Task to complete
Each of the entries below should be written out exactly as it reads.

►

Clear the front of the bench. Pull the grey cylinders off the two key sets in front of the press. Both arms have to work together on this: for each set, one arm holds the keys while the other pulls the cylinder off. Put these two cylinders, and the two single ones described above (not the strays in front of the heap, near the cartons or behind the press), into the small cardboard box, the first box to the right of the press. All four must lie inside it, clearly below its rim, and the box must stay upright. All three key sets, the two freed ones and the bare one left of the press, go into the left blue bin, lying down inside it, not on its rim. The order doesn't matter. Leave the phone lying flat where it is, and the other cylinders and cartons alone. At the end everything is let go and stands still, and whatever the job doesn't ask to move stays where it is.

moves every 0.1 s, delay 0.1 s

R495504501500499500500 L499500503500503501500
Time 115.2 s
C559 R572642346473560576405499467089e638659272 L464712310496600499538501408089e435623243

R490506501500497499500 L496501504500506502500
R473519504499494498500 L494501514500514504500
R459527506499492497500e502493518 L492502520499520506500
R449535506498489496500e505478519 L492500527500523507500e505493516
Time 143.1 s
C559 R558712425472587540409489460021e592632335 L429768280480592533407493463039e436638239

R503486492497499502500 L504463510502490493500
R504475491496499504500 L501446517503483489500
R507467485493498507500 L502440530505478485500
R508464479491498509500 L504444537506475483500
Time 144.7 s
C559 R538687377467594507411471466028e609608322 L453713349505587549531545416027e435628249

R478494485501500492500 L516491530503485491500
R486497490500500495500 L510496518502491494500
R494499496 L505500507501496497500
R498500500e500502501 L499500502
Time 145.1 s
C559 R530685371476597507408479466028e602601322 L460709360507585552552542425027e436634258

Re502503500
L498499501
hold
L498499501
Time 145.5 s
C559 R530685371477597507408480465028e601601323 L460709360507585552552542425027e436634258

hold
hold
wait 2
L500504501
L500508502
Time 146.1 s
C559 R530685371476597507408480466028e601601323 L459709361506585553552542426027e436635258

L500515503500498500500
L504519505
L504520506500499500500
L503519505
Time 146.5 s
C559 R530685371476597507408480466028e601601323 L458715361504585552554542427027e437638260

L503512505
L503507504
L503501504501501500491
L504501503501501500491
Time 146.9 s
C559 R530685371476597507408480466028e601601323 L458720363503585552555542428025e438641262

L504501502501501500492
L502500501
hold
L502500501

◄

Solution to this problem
Clear the front of the bench. Pull the grey cylinders off the two key sets in front of the press. Both arms have to work together on this: for each set, one arm holds the keys while the other pulls the cylinder off. Put these two cylinders, and the two single ones described above (not the strays in front of the heap, near the cartons or behind the press), into the small cardboard box, the first box to the right of the press. All four must lie inside it, clearly below its rim, and the box must stay upright. All three key sets, the two freed ones and the bare one left of the press, go into the left blue bin, lying down inside it, not on its rim. The order doesn't matter. Leave the phone lying flat where it is, and the other cylinders and cartons alone. At the end everything is let go and stands still, and whatever the job doesn't ask to move stays where it is.

moves every 0.1 s, delay 0.1 s

R495504501500499500500 L499500503500503501500
Time 115.2 s
C559 R572642346473560576405499467089e638659272 L464712310496600499538501408089e435623243

R490506501500497499500 L496501504500506502500
R473519504499494498500 L494501514500514504500
R459527506499492497500e502493518 L492502520499520506500
R449535506498489496500e505478519 L492500527500523507500e505493516
Time 143.1 s
C559 R558712425472587540409489460021e592632335 L429768280480592533407493463039e436638239

R503486492497499502500 L504463510502490493500
R504475491496499504500 L501446517503483489500
R507467485493498507500 L502440530505478485500
R508464479491498509500 L504444537506475483500
Time 144.7 s
C559 R538687377467594507411471466028e609608322 L453713349505587549531545416027e435628249

R478494485501500492500 L516491530503485491500
R486497490500500495500 L510496518502491494500
R494499496 L505500507501496497500
R498500500e500502501 L499500502
Time 145.1 s
C559 R530685371476597507408479466028e602601322 L460709360507585552552542425027e436634258

Re502503500
L498499501
hold
L498499501
Time 145.5 s
C559 R530685371477597507408480465028e601601323 L460709360507585552552542425027e436634258

hold
hold
wait 2
L500504501
L500508502
Time 146.1 s
C559 R530685371476597507408480466028e601601323 L459709361506585553552542426027e436635258

L500515503500498500500
L504519505
L504520506500499500500
L503519505
Time 146.5 s
C559 R530685371476597507408480466028e601601323 L458715361504585552554542427027e437638260

L503512505
L503507504
L503501504501501500491
L504501503501501500491
Time 146.9 s
C559 R530685371476597507408480466028e601601323 L458720363503585552555542428025e438641262

L504501502501501500492
L502500501
hold
L502500501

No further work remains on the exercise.